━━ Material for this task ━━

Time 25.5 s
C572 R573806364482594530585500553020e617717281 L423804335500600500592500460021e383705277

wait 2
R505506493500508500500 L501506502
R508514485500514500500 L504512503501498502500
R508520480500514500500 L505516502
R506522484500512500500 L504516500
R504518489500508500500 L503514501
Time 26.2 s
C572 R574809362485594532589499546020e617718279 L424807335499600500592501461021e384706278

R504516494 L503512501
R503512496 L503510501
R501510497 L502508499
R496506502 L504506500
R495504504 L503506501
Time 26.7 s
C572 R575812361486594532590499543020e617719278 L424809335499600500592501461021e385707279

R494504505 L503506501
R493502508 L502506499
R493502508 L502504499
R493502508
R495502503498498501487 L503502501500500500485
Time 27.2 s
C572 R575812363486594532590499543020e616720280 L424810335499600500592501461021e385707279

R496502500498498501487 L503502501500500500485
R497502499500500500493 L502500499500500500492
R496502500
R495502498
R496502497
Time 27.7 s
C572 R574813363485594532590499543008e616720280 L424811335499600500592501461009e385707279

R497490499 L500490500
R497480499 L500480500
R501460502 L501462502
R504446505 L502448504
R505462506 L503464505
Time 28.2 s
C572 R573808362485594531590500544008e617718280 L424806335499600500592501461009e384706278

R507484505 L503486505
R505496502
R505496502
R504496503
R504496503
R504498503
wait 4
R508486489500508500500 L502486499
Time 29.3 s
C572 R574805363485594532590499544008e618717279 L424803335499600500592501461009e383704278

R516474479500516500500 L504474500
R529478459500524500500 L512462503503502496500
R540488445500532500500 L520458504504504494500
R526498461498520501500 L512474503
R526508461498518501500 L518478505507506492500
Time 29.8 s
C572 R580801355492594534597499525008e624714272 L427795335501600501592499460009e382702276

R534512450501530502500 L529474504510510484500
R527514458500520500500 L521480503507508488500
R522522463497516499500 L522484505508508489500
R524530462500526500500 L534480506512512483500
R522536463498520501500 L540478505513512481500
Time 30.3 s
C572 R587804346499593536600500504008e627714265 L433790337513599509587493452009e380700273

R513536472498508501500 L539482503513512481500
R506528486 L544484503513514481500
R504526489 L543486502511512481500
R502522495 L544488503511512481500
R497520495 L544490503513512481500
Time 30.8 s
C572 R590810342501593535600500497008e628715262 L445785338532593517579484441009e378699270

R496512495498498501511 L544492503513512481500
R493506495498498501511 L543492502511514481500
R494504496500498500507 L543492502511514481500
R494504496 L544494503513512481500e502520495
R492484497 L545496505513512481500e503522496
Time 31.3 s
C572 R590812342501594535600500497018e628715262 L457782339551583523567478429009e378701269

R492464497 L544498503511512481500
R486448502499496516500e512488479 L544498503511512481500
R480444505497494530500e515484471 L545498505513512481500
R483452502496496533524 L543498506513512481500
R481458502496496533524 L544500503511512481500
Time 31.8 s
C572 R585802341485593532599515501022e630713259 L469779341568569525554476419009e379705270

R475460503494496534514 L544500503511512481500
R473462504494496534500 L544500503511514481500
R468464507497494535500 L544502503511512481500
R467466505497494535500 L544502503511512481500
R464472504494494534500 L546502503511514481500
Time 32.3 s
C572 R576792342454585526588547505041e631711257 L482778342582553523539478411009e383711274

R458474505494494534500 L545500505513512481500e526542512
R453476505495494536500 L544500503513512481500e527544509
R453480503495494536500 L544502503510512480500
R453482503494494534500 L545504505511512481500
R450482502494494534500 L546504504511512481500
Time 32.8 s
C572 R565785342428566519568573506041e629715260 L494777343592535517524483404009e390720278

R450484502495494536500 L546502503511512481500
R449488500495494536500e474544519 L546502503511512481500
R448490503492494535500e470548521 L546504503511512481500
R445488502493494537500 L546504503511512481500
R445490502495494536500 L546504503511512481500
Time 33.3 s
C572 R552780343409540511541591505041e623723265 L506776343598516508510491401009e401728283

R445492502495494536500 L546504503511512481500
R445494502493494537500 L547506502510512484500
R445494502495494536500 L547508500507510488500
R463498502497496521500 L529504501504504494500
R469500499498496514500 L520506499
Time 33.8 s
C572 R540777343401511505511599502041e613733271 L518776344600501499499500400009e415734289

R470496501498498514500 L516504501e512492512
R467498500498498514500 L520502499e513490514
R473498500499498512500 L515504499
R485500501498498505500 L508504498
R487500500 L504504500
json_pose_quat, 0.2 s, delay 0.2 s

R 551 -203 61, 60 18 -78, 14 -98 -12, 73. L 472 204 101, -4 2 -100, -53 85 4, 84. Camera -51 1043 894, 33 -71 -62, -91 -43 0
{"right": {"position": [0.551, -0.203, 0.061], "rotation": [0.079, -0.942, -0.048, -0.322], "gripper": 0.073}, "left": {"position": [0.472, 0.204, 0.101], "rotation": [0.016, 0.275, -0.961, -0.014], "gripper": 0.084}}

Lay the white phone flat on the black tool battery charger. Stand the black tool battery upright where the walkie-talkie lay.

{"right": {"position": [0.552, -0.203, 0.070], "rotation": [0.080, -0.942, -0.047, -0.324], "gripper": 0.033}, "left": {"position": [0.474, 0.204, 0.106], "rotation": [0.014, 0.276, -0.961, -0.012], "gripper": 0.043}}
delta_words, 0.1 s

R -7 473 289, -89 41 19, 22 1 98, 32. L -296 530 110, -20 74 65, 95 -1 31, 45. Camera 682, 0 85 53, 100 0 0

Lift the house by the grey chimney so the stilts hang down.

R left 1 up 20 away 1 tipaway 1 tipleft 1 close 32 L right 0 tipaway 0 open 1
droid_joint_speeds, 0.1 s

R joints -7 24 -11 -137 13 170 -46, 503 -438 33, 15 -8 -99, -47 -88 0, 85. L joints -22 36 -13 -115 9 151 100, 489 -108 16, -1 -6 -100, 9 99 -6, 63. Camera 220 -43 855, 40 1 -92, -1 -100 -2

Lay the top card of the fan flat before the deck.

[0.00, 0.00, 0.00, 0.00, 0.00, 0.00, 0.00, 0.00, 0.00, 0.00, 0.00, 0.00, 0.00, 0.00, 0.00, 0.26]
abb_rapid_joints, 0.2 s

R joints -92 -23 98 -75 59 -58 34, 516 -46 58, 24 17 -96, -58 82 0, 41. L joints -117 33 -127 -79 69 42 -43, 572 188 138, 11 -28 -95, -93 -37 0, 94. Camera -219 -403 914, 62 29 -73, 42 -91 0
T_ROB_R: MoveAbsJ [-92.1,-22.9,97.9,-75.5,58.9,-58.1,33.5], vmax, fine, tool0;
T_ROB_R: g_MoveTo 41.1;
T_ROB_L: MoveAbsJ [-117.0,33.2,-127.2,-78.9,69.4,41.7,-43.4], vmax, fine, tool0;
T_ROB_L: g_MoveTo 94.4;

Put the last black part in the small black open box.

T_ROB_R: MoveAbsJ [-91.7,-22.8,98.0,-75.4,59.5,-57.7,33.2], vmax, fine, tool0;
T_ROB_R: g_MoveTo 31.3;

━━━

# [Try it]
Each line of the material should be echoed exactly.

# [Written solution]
Time 25.5 s
C572 R573806364482594530585500553020e617717281 L423804335500600500592500460021e383705277

wait 2
R505506493500508500500 L501506502
R508514485500514500500 L504512503501498502500
R508520480500514500500 L505516502
R506522484500512500500 L504516500
R504518489500508500500 L503514501
Time 26.2 s
C572 R574809362485594532589499546020e617718279 L424807335499600500592501461021e384706278

R504516494 L503512501
R503512496 L503510501
R501510497 L502508499
R496506502 L504506500
R495504504 L503506501
Time 26.7 s
C572 R575812361486594532590499543020e617719278 L424809335499600500592501461021e385707279

R494504505 L503506501
R493502508 L502506499
R493502508 L502504499
R493502508
R495502503498498501487 L503502501500500500485
Time 27.2 s
C572 R575812363486594532590499543020e616720280 L424810335499600500592501461021e385707279

R496502500498498501487 L503502501500500500485
R497502499500500500493 L502500499500500500492
R496502500
R495502498
R496502497
Time 27.7 s
C572 R574813363485594532590499543008e616720280 L424811335499600500592501461009e385707279

R497490499 L500490500
R497480499 L500480500
R501460502 L501462502
R504446505 L502448504
R505462506 L503464505
Time 28.2 s
C572 R573808362485594531590500544008e617718280 L424806335499600500592501461009e384706278

R507484505 L503486505
R505496502
R505496502
R504496503
R504496503
R504498503
wait 4
R508486489500508500500 L502486499
Time 29.3 s
C572 R574805363485594532590499544008e618717279 L424803335499600500592501461009e383704278

R516474479500516500500 L504474500
R529478459500524500500 L512462503503502496500
R540488445500532500500 L520458504504504494500
R526498461498520501500 L512474503
R526508461498518501500 L518478505507506492500
Time 29.8 s
C572 R580801355492594534597499525008e624714272 L427795335501600501592499460009e382702276

R534512450501530502500 L529474504510510484500
R527514458500520500500 L521480503507508488500
R522522463497516499500 L522484505508508489500
R524530462500526500500 L534480506512512483500
R522536463498520501500 L540478505513512481500
Time 30.3 s
C572 R587804346499593536600500504008e627714265 L433790337513599509587493452009e380700273

R513536472498508501500 L539482503513512481500
R506528486 L544484503513514481500
R504526489 L543486502511512481500
R502522495 L544488503511512481500
R497520495 L544490503513512481500
Time 30.8 s
C572 R590810342501593535600500497008e628715262 L445785338532593517579484441009e378699270

R496512495498498501511 L544492503513512481500
R493506495498498501511 L543492502511514481500
R494504496500498500507 L543492502511514481500
R494504496 L544494503513512481500e502520495
R492484497 L545496505513512481500e503522496
Time 31.3 s
C572 R590812342501594535600500497018e628715262 L457782339551583523567478429009e378701269

R492464497 L544498503511512481500
R486448502499496516500e512488479 L544498503511512481500
R480444505497494530500e515484471 L545498505513512481500
R483452502496496533524 L543498506513512481500
R481458502496496533524 L544500503511512481500
Time 31.8 s
C572 R585802341485593532599515501022e630713259 L469779341568569525554476419009e379705270

R475460503494496534514 L544500503511512481500
R473462504494496534500 L544500503511514481500
R468464507497494535500 L544502503511512481500
R467466505497494535500 L544502503511512481500
R464472504494494534500 L546502503511514481500
Time 32.3 s
C572 R576792342454585526588547505041e631711257 L482778342582553523539478411009e383711274

R458474505494494534500 L545500505513512481500e526542512
R453476505495494536500 L544500503513512481500e527544509
R453480503495494536500 L544502503510512480500
R453482503494494534500 L545504505511512481500
R450482502494494534500 L546504504511512481500
Time 32.8 s
C572 R565785342428566519568573506041e629715260 L494777343592535517524483404009e390720278

R450484502495494536500 L546502503511512481500
R449488500495494536500e474544519 L546502503511512481500
R448490503492494535500e470548521 L546504503511512481500
R445488502493494537500 L546504503511512481500
R445490502495494536500 L546504503511512481500
Time 33.3 s
C572 R552780343409540511541591505041e623723265 L506776343598516508510491401009e401728283

R445492502495494536500 L546504503511512481500
R445494502493494537500 L547506502510512484500
R445494502495494536500 L547508500507510488500
R463498502497496521500 L529504501504504494500
R469500499498496514500 L520506499
Time 33.8 s
C572 R540777343401511505511599502041e613733271 L518776344600501499499500400009e415734289

R470496501498498514500 L516504501e512492512
R467498500498498514500 L520502499e513490514
R473498500499498512500 L515504499
R485500501498498505500 L508504498
R487500500 L504504500
json_pose_quat, 0.2 s, delay 0.2 s

R 551 -203 61, 60 18 -78, 14 -98 -12, 73. L 472 204 101, -4 2 -100, -53 85 4, 84. Camera -51 1043 894, 33 -71 -62, -91 -43 0
{"right": {"position": [0.551, -0.203, 0.061], "rotation": [0.079, -0.942, -0.048, -0.322], "gripper": 0.073}, "left": {"position": [0.472, 0.204, 0.101], "rotation": [0.016, 0.275, -0.961, -0.014], "gripper": 0.084}}

Lay the white phone flat on the black tool battery charger. Stand the black tool battery upright where the walkie-talkie lay.

{"right": {"position": [0.552, -0.203, 0.070], "rotation": [0.080, -0.942, -0.047, -0.324], "gripper": 0.033}, "left": {"position": [0.474, 0.204, 0.106], "rotation": [0.014, 0.276, -0.961, -0.012], "gripper": 0.043}}
delta_words, 0.1 s

R -7 473 289, -89 41 19, 22 1 98, 32. L -296 530 110, -20 74 65, 95 -1 31, 45. Camera 682, 0 85 53, 100 0 0

Lift the house by the grey chimney so the stilts hang down.

R left 1 up 20 away 1 tipaway 1 tipleft 1 close 32 L right 0 tipaway 0 open 1
droid_joint_speeds, 0.1 s

R joints -7 24 -11 -137 13 170 -46, 503 -438 33, 15 -8 -99, -47 -88 0, 85. L joints -22 36 -13 -115 9 151 100, 489 -108 16, -1 -6 -100, 9 99 -6, 63. Camera 220 -43 855, 40 1 -92, -1 -100 -2

Lay the top card of the fan flat before the deck.

[0.00, 0.00, 0.00, 0.00, 0.00, 0.00, 0.00, 0.00, 0.00, 0.00, 0.00, 0.00, 0.00, 0.00, 0.00, 0.26]
abb_rapid_joints, 0.2 s

R joints -92 -23 98 -75 59 -58 34, 516 -46 58, 24 17 -96, -58 82 0, 41. L joints -117 33 -127 -79 69 42 -43, 572 188 138, 11 -28 -95, -93 -37 0, 94. Camera -219 -403 914, 62 29 -73, 42 -91 0
T_ROB_R: MoveAbsJ [-92.1,-22.9,97.9,-75.5,58.9,-58.1,33.5], vmax, fine, tool0;
T_ROB_R: g_MoveTo 41.1;
T_ROB_L: MoveAbsJ [-117.0,33.2,-127.2,-78.9,69.4,41.7,-43.4], vmax, fine, tool0;
T_ROB_L: g_MoveTo 94.4;

Put the last black part in the small black open box.

T_ROB_R: MoveAbsJ [-91.7,-22.8,98.0,-75.4,59.5,-57.7,33.2], vmax, fine, tool0;
T_ROB_R: g_MoveTo 31.3;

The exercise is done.